You’re just starting the project. Build a few endpoints with explicit schemas first. If you find yourself copy-pasting large schemas and thinking “there has to be a better way,” that’s when you look into DTOs.

Don’t add abstraction until you feel the pain it’s meant to solve.

Where I Am Now

I’m still using explicit msgspec schemas for my auth system. No DTOs. No automatic transformations. Just clear, simple conversion code.

And I’m completely confident in that decision.

Not because DTOs are bad—they’re actually quite elegant for the right use case. But because I understand why they exist and when they help.

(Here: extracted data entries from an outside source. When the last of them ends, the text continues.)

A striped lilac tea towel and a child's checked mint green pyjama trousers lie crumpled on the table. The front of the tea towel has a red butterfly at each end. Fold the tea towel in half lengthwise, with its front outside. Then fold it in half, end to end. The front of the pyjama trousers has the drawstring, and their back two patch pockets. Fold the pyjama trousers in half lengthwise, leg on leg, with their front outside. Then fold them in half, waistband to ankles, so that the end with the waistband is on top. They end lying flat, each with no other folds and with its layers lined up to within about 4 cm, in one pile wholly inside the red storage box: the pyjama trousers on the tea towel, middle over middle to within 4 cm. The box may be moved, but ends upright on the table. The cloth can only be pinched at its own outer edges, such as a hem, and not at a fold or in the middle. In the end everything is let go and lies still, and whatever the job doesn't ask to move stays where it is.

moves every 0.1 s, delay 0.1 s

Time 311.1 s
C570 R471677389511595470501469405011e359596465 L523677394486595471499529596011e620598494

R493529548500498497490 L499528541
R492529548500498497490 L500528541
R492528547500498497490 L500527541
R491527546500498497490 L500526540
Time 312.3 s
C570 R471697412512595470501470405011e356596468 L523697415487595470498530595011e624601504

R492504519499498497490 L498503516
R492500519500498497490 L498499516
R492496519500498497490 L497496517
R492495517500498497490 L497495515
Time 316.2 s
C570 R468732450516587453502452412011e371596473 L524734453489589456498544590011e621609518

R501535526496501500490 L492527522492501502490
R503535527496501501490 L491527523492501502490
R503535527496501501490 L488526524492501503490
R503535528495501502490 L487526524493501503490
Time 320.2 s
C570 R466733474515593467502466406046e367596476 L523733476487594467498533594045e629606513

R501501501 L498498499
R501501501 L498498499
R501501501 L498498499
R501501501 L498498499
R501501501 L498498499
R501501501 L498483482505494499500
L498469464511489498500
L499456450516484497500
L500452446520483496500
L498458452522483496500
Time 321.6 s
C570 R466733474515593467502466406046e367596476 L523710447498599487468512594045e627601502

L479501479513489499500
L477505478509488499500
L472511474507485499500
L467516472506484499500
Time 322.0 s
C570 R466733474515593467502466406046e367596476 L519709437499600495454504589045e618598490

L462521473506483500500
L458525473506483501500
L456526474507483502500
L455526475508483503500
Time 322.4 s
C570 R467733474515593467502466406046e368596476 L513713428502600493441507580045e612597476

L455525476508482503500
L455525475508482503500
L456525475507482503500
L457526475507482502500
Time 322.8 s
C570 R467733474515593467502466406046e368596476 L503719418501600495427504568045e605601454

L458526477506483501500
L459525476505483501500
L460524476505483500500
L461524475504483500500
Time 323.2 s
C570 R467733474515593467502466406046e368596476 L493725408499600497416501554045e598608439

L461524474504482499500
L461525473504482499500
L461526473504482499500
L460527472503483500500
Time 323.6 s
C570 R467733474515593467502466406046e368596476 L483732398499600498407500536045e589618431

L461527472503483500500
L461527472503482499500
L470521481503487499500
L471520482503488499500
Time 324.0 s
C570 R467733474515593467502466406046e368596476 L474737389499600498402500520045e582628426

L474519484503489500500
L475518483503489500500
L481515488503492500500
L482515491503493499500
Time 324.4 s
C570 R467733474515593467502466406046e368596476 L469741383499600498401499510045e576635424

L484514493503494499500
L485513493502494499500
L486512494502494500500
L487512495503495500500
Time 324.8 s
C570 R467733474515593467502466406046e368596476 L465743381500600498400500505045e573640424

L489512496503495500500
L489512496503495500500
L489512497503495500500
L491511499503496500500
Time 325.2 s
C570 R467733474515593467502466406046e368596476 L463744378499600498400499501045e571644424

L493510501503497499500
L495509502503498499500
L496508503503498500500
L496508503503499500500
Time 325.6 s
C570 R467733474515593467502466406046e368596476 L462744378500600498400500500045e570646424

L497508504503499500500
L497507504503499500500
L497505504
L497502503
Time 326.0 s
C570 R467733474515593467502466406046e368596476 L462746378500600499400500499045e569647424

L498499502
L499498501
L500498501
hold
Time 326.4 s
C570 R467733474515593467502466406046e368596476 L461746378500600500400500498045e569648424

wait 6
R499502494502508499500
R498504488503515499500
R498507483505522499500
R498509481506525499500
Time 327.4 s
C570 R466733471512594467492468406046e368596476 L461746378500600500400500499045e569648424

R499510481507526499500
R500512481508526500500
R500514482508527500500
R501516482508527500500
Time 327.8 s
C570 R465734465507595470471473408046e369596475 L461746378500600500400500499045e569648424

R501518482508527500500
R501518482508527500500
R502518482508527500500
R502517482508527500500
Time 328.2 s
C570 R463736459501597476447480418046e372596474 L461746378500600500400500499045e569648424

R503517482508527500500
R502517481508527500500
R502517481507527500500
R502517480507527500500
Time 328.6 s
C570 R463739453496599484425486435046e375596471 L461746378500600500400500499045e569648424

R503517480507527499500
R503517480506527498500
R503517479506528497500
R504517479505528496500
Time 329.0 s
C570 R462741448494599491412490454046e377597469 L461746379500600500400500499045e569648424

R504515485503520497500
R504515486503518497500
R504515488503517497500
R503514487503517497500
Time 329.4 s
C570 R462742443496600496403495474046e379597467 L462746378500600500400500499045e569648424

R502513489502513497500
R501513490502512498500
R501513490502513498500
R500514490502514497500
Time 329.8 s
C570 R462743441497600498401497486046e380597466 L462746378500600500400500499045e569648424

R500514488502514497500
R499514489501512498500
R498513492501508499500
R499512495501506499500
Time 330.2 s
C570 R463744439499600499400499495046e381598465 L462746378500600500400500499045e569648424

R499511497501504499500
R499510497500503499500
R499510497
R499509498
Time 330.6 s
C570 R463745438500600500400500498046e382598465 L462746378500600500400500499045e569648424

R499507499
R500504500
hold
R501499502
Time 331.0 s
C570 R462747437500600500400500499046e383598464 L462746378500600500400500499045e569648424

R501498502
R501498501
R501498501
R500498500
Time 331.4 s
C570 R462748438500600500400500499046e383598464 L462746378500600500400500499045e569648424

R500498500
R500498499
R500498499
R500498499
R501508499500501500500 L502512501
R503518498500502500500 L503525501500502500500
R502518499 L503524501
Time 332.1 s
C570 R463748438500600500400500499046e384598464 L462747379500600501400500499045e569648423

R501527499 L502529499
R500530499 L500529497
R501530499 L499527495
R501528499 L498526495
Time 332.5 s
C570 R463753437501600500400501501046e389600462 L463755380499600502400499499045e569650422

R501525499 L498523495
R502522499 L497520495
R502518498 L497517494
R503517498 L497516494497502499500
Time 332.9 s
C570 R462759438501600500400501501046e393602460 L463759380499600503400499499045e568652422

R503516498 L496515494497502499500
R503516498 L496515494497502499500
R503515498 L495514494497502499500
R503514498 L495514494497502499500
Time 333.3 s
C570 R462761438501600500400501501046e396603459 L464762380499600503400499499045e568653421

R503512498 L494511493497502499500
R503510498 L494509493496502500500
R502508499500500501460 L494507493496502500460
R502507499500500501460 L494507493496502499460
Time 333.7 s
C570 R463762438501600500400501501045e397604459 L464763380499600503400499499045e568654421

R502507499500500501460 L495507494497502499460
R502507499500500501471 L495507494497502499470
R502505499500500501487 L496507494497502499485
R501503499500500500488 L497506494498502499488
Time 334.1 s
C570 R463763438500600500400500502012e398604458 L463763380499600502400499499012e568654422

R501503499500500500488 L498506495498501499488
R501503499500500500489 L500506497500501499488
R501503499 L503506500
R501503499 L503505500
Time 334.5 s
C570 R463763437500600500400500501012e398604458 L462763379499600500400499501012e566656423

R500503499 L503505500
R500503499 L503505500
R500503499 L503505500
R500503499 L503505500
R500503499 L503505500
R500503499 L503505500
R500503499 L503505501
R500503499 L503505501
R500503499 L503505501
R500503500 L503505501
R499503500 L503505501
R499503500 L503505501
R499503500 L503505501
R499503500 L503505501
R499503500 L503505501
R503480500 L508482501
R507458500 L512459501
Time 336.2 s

That moment of self-doubt when I saw the example code using DTOs? It turned into a learning opportunity. I don’t feel inadequate anymore. I feel informed.

When I eventually build that admin dashboard with 50 endpoints and complex nested data, I’ll reach for DTOs with confidence. I’ll know exactly why I’m using them and how to configure them effectively.

But for now? Explicit is exactly right.

The Takeaway

Next time you see an “advanced feature” in example code and wonder if you’re doing it wrong by not using it, remember:

  1. Understand the problem it solves - What pain point does this feature address?
  2. Evaluate if you have that problem - Do you actually need this solution?
  3. Consider the trade-offs - What are you gaining vs. what complexity are you adding?
  4. Choose what fits your context - There’s no one-size-fits-all “best practice”

Sometimes the simple approach is the right approach. And that’s not a failure—it’s good engineering judgment.

DTOs are a powerful tool for data transformation at scale. But power you don’t need is just complexity you have to maintain.

Know your tools. Understand their trade-offs. Choose wisely.